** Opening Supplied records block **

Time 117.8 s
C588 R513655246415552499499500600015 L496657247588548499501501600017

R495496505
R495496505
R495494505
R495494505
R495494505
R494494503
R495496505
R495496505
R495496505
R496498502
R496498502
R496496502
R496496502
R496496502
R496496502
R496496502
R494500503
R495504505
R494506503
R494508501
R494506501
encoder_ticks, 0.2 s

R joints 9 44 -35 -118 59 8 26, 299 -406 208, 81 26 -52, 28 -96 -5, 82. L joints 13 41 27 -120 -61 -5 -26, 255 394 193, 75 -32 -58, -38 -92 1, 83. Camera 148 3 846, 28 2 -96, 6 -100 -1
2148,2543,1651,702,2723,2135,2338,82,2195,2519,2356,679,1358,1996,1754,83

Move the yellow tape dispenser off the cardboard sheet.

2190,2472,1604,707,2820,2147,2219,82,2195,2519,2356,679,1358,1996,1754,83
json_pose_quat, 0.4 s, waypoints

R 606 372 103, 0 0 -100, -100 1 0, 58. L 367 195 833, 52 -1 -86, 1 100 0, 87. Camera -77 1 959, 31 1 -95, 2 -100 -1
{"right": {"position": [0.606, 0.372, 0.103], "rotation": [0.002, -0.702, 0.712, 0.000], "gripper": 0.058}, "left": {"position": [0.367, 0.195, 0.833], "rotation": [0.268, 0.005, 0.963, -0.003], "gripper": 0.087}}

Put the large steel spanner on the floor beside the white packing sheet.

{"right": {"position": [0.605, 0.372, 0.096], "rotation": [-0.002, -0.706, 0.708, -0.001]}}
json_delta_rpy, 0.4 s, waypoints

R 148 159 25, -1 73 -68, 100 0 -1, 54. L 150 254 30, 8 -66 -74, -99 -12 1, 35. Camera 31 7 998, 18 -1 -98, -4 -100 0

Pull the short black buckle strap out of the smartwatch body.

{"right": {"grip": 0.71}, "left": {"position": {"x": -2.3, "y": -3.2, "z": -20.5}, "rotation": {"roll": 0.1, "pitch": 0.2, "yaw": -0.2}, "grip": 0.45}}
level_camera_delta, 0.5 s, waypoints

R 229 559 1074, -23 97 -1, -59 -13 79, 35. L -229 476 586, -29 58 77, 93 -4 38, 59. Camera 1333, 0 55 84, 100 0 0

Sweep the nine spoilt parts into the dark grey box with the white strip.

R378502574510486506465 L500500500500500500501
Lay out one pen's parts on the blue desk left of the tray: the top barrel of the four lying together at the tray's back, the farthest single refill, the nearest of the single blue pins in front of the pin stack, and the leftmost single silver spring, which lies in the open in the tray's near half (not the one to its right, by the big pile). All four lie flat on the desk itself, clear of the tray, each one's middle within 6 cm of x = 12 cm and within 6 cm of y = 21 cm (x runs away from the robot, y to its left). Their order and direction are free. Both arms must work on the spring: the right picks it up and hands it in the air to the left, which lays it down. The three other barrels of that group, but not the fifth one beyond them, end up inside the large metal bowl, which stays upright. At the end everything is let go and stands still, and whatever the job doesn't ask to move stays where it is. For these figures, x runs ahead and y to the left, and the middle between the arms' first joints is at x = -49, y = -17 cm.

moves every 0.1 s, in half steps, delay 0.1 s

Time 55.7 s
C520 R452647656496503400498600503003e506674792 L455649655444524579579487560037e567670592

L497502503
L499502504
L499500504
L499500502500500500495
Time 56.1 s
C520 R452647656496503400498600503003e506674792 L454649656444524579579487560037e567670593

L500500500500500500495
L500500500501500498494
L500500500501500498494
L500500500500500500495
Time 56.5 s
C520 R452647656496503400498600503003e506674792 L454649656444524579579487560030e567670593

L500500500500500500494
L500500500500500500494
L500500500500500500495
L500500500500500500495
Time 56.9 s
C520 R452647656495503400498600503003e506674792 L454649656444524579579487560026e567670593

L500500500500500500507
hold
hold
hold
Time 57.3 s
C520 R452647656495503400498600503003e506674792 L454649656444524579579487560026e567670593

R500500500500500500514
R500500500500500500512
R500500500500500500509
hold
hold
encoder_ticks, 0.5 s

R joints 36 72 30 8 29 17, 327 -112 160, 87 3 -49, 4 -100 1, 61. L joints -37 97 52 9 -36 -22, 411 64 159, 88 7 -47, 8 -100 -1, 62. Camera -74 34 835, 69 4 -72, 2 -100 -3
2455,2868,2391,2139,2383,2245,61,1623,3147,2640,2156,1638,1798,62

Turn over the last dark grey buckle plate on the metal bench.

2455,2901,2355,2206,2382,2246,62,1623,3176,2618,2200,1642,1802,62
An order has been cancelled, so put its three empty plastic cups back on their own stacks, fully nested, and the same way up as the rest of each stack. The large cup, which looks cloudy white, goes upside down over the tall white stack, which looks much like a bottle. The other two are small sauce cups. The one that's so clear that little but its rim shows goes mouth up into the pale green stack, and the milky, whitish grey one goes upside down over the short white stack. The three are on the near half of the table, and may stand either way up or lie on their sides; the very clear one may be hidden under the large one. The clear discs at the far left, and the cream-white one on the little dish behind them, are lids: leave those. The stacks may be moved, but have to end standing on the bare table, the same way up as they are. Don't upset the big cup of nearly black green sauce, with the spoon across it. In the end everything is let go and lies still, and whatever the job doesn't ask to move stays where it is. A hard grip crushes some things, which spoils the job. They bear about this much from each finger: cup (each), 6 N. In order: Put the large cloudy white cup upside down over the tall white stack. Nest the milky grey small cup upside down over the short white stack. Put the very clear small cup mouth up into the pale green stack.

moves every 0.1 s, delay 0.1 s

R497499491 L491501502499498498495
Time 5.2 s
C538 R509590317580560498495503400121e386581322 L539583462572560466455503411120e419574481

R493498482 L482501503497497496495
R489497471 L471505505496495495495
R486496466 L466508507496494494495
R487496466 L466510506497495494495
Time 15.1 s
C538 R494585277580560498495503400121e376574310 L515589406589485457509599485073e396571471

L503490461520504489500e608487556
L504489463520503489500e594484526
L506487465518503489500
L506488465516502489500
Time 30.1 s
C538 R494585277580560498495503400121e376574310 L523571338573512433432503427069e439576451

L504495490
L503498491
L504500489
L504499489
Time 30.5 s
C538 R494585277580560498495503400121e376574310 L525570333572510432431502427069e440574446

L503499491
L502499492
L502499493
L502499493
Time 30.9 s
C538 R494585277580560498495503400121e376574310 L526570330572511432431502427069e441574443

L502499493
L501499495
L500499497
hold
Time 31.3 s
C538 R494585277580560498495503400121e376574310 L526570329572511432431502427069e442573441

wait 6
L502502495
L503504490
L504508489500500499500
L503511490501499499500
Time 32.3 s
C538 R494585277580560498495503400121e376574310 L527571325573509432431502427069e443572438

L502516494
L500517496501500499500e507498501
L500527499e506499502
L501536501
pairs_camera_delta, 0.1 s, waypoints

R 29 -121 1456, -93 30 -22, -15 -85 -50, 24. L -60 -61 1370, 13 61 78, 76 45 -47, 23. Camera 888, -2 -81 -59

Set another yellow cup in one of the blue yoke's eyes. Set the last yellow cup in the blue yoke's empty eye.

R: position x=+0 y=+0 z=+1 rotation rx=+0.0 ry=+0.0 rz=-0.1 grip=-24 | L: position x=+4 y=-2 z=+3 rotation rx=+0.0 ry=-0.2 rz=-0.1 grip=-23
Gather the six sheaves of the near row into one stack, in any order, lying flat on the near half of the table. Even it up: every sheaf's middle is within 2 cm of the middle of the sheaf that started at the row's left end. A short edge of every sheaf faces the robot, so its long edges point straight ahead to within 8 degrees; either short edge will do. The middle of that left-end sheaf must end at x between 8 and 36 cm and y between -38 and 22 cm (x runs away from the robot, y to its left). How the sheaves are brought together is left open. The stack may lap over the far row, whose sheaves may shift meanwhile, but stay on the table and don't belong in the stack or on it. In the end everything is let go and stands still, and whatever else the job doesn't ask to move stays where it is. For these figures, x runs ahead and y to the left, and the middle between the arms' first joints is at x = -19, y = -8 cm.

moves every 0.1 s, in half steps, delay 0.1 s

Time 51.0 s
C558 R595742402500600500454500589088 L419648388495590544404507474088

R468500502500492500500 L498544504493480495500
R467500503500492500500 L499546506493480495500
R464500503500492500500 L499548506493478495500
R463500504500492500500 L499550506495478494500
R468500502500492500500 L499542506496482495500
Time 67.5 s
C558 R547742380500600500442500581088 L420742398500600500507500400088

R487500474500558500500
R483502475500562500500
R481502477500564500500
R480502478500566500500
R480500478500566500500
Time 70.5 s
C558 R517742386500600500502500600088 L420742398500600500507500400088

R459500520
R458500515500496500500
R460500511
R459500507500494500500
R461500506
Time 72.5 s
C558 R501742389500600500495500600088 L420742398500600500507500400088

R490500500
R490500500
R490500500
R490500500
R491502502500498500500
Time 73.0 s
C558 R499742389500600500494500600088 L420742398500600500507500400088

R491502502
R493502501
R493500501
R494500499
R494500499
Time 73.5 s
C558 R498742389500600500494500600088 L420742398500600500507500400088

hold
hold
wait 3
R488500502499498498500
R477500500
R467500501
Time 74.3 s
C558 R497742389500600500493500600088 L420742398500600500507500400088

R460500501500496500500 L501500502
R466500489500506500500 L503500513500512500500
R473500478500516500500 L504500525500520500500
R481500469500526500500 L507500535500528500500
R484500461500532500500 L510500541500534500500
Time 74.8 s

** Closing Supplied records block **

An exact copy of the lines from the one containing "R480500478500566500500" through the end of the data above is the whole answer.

R480500478500566500500
Time 70.5 s
C558 R517742386500600500502500600088 L420742398500600500507500400088

R459500520
R458500515500496500500
R460500511
R459500507500494500500
R461500506
Time 72.5 s
C558 R501742389500600500495500600088 L420742398500600500507500400088

R490500500
R490500500
R490500500
R490500500
R491502502500498500500
Time 73.0 s
C558 R499742389500600500494500600088 L420742398500600500507500400088

R491502502
R493502501
R493500501
R494500499
R494500499
Time 73.5 s
C558 R498742389500600500494500600088 L420742398500600500507500400088

hold
hold
wait 3
R488500502499498498500
R477500500
R467500501
Time 74.3 s
C558 R497742389500600500493500600088 L420742398500600500507500400088

R460500501500496500500 L501500502
R466500489500506500500 L503500513500512500500
R473500478500516500500 L504500525500520500500
R481500469500526500500 L507500535500528500500
R484500461500532500500 L510500541500534500500
Time 74.8 s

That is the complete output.